Improving Jarvis Canopy Resistance Model by Modifying the Effective Leaf Area Index in a Venlo‐Type Greenhouse
Jian‐Hui Jiang, Biyu Wang, Haofang Yan, Chuan Zhang, Jianyun Zhang, Guoqing Wang, Shaowei Liang, Shuaishuai Deng, Yudong Zhou
Abstract
ABSTRACT Canopy resistance ( r c ) is a vital parameter for further estimating crop evapotranspiration ( ET c ), and Jarvis model is one of the most widely used models to estimate r c with parameterizations based on the environmental factors and leaf area index ( LAI ).
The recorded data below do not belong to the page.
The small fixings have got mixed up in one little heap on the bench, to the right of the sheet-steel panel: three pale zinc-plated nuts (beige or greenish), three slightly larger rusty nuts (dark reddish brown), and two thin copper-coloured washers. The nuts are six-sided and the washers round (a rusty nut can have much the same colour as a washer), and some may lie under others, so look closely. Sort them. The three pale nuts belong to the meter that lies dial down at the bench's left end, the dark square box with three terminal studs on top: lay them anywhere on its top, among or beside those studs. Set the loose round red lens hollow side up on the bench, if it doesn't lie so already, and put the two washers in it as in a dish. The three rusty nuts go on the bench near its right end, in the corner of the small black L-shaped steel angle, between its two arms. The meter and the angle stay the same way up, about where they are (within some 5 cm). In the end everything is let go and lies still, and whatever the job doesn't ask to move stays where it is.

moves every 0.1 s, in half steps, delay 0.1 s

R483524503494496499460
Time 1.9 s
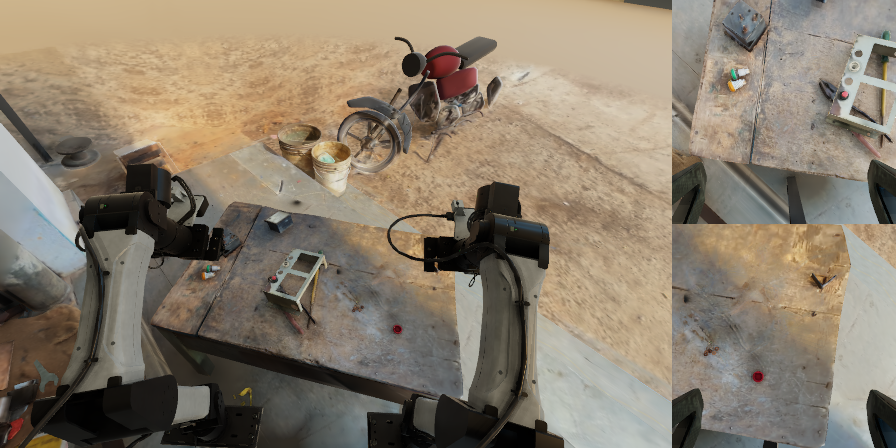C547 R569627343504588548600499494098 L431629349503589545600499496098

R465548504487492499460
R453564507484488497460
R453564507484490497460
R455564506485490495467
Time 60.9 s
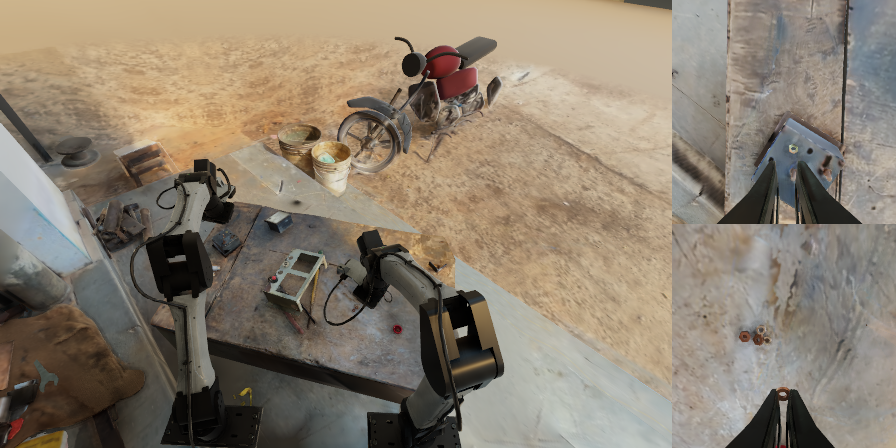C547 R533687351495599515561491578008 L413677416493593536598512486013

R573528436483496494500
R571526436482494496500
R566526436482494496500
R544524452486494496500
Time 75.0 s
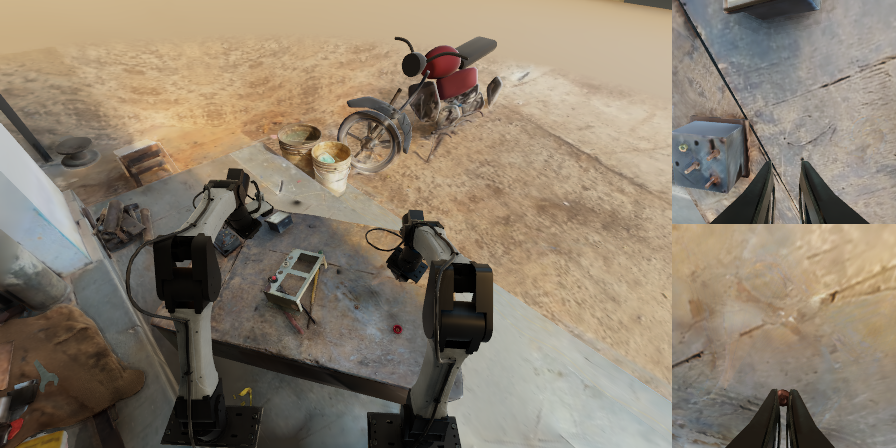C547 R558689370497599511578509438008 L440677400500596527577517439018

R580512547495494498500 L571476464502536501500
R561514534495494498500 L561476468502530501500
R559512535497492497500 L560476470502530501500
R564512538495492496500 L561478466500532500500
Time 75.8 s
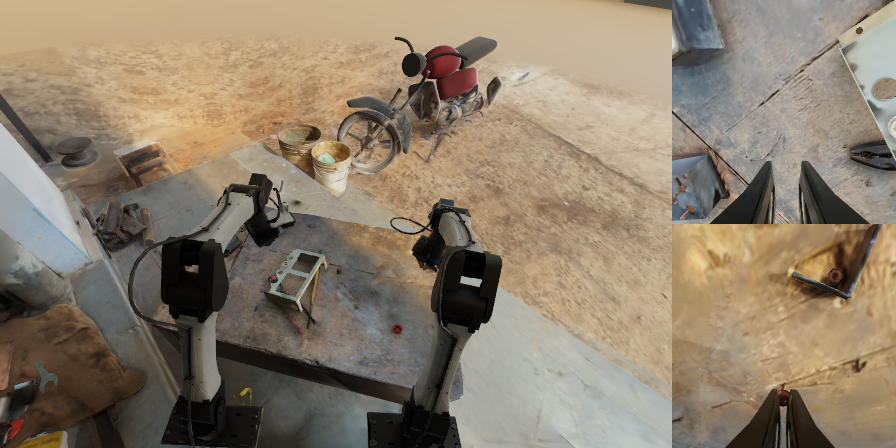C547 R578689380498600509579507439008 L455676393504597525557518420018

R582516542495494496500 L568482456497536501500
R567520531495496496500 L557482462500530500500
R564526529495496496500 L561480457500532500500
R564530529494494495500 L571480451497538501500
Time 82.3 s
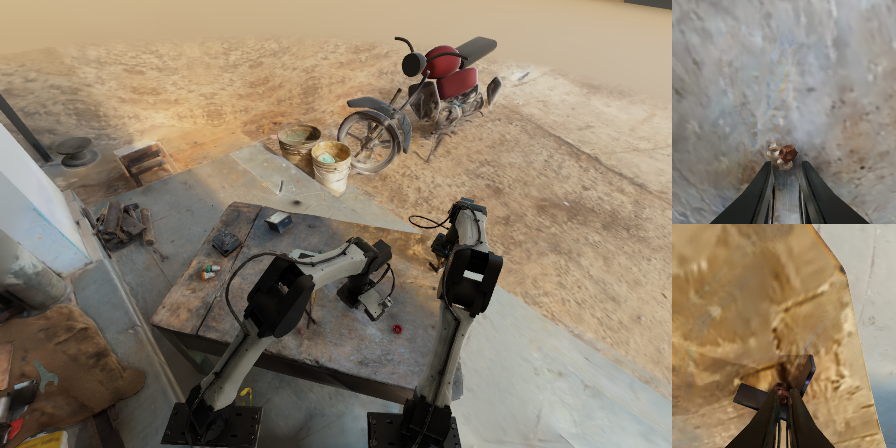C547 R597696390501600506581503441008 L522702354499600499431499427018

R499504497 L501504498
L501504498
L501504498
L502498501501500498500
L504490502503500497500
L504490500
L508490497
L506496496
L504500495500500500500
However, previous researches on the Jarvis model mainly focused on optimising environmental parameters, which could not explain the great fitting disparity for the r c estimations of distinct crop species and the uncertain model performances in different growing stages. Therefore, we modified the effective leaf area index ( LAI e ) in Jarvis model using a multi‐layer method in which we measured stomatal resistance ( r s ) and LAI at different layers (0–50, 50–100, 100–150 and 150–200 cm of plant height) of greenhouse cucumber to calculate LAI e to describe the influences of leaf spatial distribution and photosynthesis efficiency. We compared the performances of the improved and the original Jarvis models on r c estimation and found the coefficient of determination ( R 2 ) and root mean squared error ( RMSE ) of 0.68 and 163 s m −1 , 0.64 and 171 s m −1 , respectively, the corresponding errors for hourly ET c calculation were 0.81 and 0.10 mm h −1 , 0.88 and 0.098 mm h −1 , respectively. The accuracy of both models gradually raised with the increasing in LAI , and an obvious improvement on ET c estimation appeared when LAI ≤ 1 m 2 m −2 with R 2 = 0.81 for the improved Jarvis model while R 2 = 0.77 for the original Jarvis model. Although the accuracy of the improved Jarvis model was not prominently increased for all growing stages, the improved Jarvis model is of great significance in considerations of crop physiological and growth diversity to enhance the model adaptability for distinct crops and reduce the uncertainty of model performance for different growing stages.